Basic Mathematical Expressions

Inline vs Display Math

% Inline math - flows with text
The quadratic formula is $x = \frac{-b \pm \sqrt{b^2 - 4ac}}{2a}$.

% Display math - centered on its own line
The quadratic formula is:
\[x = \frac{-b \pm \sqrt{b^2 - 4ac}}{2a}\]
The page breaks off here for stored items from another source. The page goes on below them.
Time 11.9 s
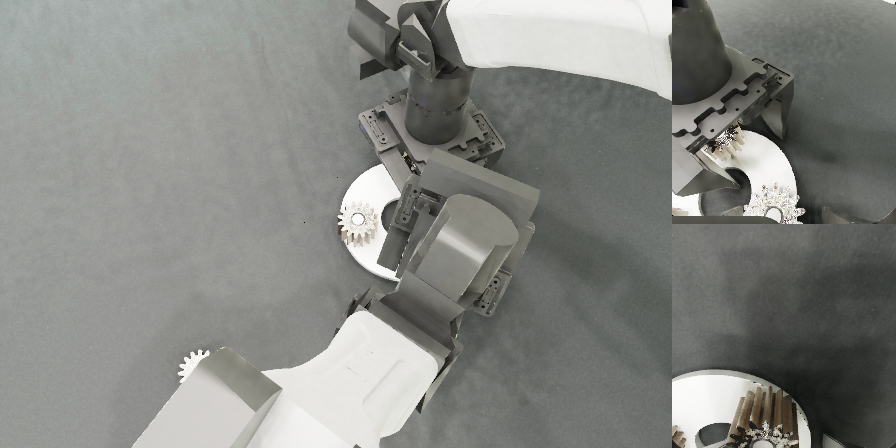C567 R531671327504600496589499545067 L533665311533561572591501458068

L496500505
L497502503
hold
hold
% Or using equation environment (numbered)
\begin{equation}
x = \frac{-b \pm \sqrt{b^2 - 4ac}}{2a}
\end{equation}

Basic Operations

ExpressionLaTeXResult
Additiona + ba + b
Subtractiona - ba - b
Multiplicationa \times b or a \cdot ba × b or a · b
Divisiona \div b or a / ba ÷ b or a / b
Powersa^2 or a^{10}a² or a¹⁰
Subscriptsa_1 or a_{ij}a₁ or aᵢⱼ

Fractions and Binomials

Fractions

% Basic fraction
\frac{1}{2}

% Nested fractions
\frac{1}{1 + \frac{1}{2}}

% Display style in inline math
$\displaystyle\frac{1}{2}$

% Text style in display math
\[\textstyle\frac{1}{2}\]

% Continued fractions
\cfrac{1}{2 + \cfrac{1}{3 + \cfrac{1}{4}}}

Rendered Output

  • \frac{1}{2} → ½ (proper fraction with numerator above denominator)
  • \frac{a+b}{c+d} → (a+b)/(c+d) with horizontal fraction bar
  • \frac{1}{1 + \frac{1}{2}} → Nested fraction with proper sizing

Binomial Coefficients

% Binomial coefficient
\binom{n}{k} = \frac{n!}{k!(n-k)!}

% Different styles
\dbinom{n}{k}  % Display style
\tbinom{n}{k}  % Text style

Rendered Output

  • \binom{n}{k} → Binomial coefficient with n above k in parentheses
  • \frac{n!}{k!(n-k)!} → Factorial formula as a proper fraction

Roots and Radicals

% Square root
\sqrt{x}

% nth root
\sqrt[n]{x}

% Complex expressions
\sqrt{a^2 + b^2}

% Nested roots
\sqrt{\sqrt{x} + 1}

% Large expressions
\sqrt{\frac{x^2 + y^2}{2}}

Rendered Output

  • \sqrt{x} → √x (square root with radical sign)
  • \sqrt[n]{x} → ⁿ√x (nth root with index)
  • \sqrt{a^2 + b^2} → √(a² + b²) (radical extends over entire expression)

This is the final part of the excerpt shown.